While this will of course work, it seems unnecessary. You could just say

        if (data.length <= 0) {
          return data;
        }

There is no efficiency or readability reason to make the other name. In fact, you actively harm readability by using the extraneous variable. Readers have to remember that len is the same thing as data.length. If you just used data.length, we wouldn't have to make that link.

        T temp;
        boolean swapped;
        for (int i = 0; i < len - 1; i++) {
            swapped  = false;
            for (int j = 0; j < len - 1 - i; j++) {

You use i for one purpose and one purpose only. That is to subtract from len - 1. You could just say

        for (int i = data.length - 1; i > 0; i--) {
            boolean swapped = false;
            for (int j = 0; j < i; j++) {

Then you don't have to write the length as much, so it matters even less to make a short alias for it.

This also saves two math operations per iteration. Although the compiler might remove that for you anyway.

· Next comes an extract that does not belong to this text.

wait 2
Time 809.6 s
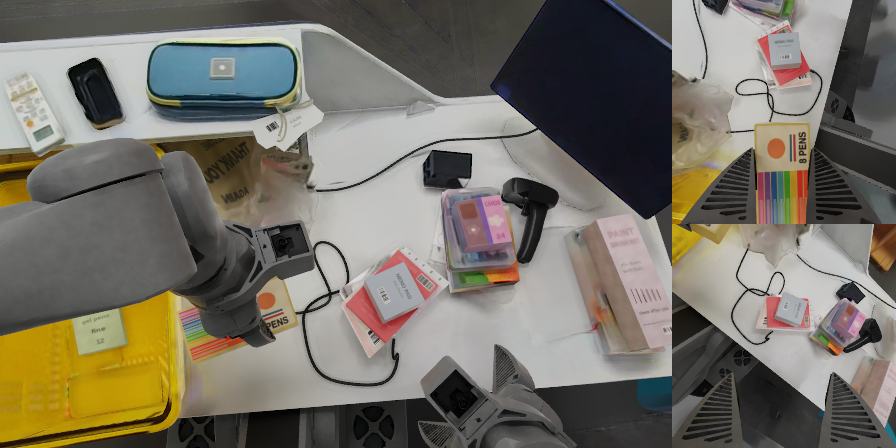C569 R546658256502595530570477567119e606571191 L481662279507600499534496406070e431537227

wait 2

It doesn't help to declare the variables outside the loop and it may hurt. It hurts readability in that it moves the declaration and use farther apart. So readers have to look at more code to find declaration, initialization, and use.

It also may hurt in that if the variable is actually stored in memory rather than just register, it's going to take longer to access. Hopefully the compiler will realize that they don't need the larger scope. But that optimization wouldn't be necessary if you'd given them minimal scope in the first place.